While one of the most basic metrics, uptime or availability is the gold standard for measuring the availability of a service. Many enterprise agreements include a SLA (Service Level Agreement), and uptime is
usually rolled up into that. Many times, you'll here terms like triple 9's or four 9's which is a measure of how much uptime vs downtime there is per year.
|Availability %||Downtime per year|
|99% ("two nines")||3.65 days|
|99.9% ("three nines")||8.77 hours|
|99.99% ("four nines")||52.60 minutes|
|99.999% ("five nines")||5.26 minutes|
Of course, going from four to five nines is far harder than going from two to three nines which is why you won't see five nines except for the most mission critical
(and expensive) of services. With that said, certain services can actually have lower uptime while ensuring graceful handling of outages without impacting your service.
For example, Moesif is designed such that it can continue to collect data from our SDKs even during a full outage of the website and dashboard.
Even in absolutely worst case where our collection network is down, the SDKs will queue locally and not cause disruption of the application.
Uptime is most commonly measured via a ping service or synthetic testing such as via Pingdom or UptimeRobot. You can configure probes to run on a fixed interval such as
every minute to probe a specific endpoint such as
/status. This endpoint should have basic connectivity tests such as to any backing data stores or other services.
There are also more sophisticated ping services called Synthetic testing that can perform more elaborate test set ups such as running a
specific sequence and asserting the response payload has a certain value. Keep in mind though synthetic teesting may not be representative of real world traffic from your
customers. You can have a buggy API while maintaining high uptime.
What is Synthetic Monitoring?
As name implies, it is a predefined set of API calls that a server (usually by one of the providers of Monitoring services) triggers to call your service. While it doesn't reflect real world experience of your users, it is useful to see the sequence of these APIs are as expected.
CPU usage is one of the most classic performance metrics that can be a proxy to application responsiveness. High Server CPU usage can mean
the server or virtual machine is oversubscribed and overloaded or it can mean a performance bug in your application such as too many spinlocks. Infrastructure engineers
use CPU usage (along with its sister metric, memory percentage) for resource planning and measuring overall health. Certain types of applications like
high bandwidth proxy services and API gateways naturally have higher CPU usage than other metrics along with workloads that involve
heavy floating point math such as video encoding and machine learning workloads.
When your debugging APIs locally, you can easily see system and process CPU usage via Task manager on Windows (or Activity Monitor on Mac) to see CPU usage.

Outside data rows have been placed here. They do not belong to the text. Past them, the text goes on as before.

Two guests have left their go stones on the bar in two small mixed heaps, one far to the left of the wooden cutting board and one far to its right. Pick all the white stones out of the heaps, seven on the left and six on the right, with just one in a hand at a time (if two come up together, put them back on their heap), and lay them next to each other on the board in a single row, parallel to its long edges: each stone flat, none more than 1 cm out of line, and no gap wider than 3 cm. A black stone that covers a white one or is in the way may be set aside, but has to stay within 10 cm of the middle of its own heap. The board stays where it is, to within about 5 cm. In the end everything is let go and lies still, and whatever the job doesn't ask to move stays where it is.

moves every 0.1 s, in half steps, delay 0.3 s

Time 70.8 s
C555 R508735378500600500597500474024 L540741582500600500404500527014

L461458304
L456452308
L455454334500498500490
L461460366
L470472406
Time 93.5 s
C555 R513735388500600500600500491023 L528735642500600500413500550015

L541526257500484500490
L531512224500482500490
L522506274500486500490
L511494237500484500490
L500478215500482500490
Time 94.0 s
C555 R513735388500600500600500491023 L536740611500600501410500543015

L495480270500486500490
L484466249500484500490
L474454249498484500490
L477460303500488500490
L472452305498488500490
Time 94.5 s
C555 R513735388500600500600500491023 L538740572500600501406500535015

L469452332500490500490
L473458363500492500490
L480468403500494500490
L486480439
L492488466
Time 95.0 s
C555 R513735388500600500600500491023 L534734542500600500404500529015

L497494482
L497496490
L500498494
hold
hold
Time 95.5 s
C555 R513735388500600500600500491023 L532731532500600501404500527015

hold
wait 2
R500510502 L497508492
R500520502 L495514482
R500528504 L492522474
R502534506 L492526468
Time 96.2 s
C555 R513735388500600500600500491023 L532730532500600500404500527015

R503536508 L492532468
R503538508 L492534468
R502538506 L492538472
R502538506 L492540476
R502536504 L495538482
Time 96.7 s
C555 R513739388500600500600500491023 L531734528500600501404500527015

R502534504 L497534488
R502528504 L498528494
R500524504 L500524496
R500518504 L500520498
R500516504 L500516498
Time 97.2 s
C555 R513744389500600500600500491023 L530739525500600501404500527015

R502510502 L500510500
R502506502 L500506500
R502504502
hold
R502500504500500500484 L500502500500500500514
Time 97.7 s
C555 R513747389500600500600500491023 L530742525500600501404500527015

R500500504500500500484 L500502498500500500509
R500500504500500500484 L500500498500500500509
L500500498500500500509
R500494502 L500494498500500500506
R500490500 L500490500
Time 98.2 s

On a server though,
you probably don't want to be SSH'ing and running the
top command. This is where various APM providers can be useful. APMs include a agent that you can embed in your application or on the server that capture metrics such as CPU and memory usage. It can also perform other application specific monitoring like thread profiling.
When looking at CPU usage, its important to look at usage per virtual CPU (i.e. physical thread). Unbalanced usage can imply applications not correctly threaded or
and incorrectly sized thread pool.
Many APM providers enable you to tag an application with multiple names so you can perform rollups. For example, you may want to have a breakout of each VM metrics
like my-api-westus-vm0, my-api-westus-vm1, my-api-eastus-vm0, etc while having these rolled up in a single app called my-api.
Like CPU usage, memory usage is also a good proxy for measuring resource utilization as CPU and memory capacity are physical resources unlike a metric which may be more configuration dependent. A VM with extremely low memory usage can be either be downsized or have additional services allocated to that VM to consume additional memory. On the flip side, high memory usage can be an indicator of servers overloaded. Traditionally, big data queries/stream processing and production databases consume
much more memory than CPU. In fact, the size of memory per VM is a good indicator for how long your batch query can take as more memory available can reduce check pointing, network synchronization, and paging to disk. When looking at memory usage, you should also look at number of page faults and I/O ops. An easy mistake to make is an application
that's configured to allocate at a maximum only a small fraction of available physical memory which can cause artificially high page virtual memory thrashing.
RPM (Requests per Minute) is a performance metric often used when comparing HTTP or database servers.
Usually, you're end to end RPM will be much lower than an advertised RPM, which serves more as an upper bound for a simple "Hello World" API.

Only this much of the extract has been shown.